**Group structure** in Chern-Simons theory?

Question

A non-Abelian Chern-Simons(C-S) has the action $$ S=\int L dt=\int \frac{k}{4\pi}Tr[\big( A \wedge d A + (2/3) A \wedge A \wedge A \big)] $$

We know that the common cases, $A=A^a T^a$ is the connection as a Lie algebra valued one form. $T^a$ is the generator of the Lie group.

The well-known case is the well-defined SU(2) C-S theory and SO(3) C-S theory.

SU(2) is a compact, simple, simply-connected Lie group.

SO(3) is a compact, simple, connected but not simply connected Lie group.

Question: what is the minimum requirement on the group structure of $A$ in Chern-Simons theory?
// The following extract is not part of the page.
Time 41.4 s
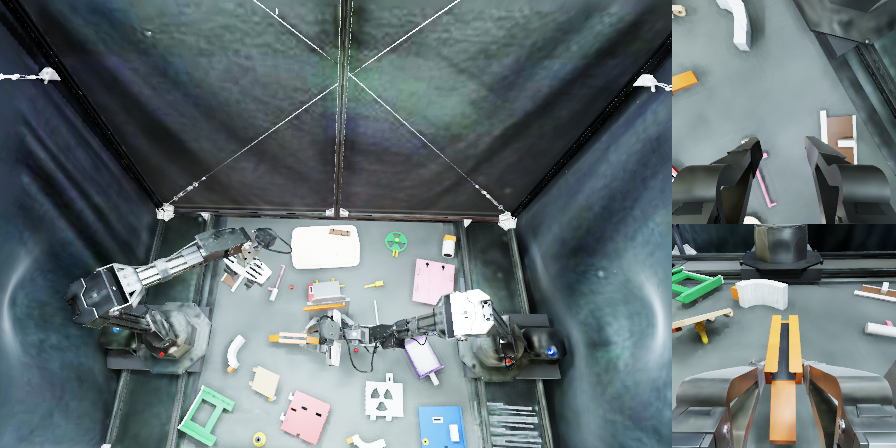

Can we have the group of $A$ of C-S theory:

(1) to be NOT a Lie group?

(2) to be NOT compact?

(3) to be NOT connected?

(4) to be a Lie group but NOT a simple-Lie group?

Please could you also explain why is it so, and better with some examples of (1),(2),(3),(4).

ps. Of course, I know C-S theory is required to be invariant under a gauge transformation $$A \to U^\dagger(A-id)U$$ with a boundary derives a Wess-Zumino-Witten term. Here I am questioning the constraint on the group. Many thanks!

This post imported from StackExchange Physics at 2014-03-06 16:49 (UCT), posted by SE-user cycles

Comments

Another reference is CS theories with a finite gauge groups: Dijkgraaf, R., & Witten, E. (1990). Topological gauge theories and group cohomology. Communications in Mathematical Physics, 129(2), 393-429. doi preprint. So we do not really need the group to be a Lie group.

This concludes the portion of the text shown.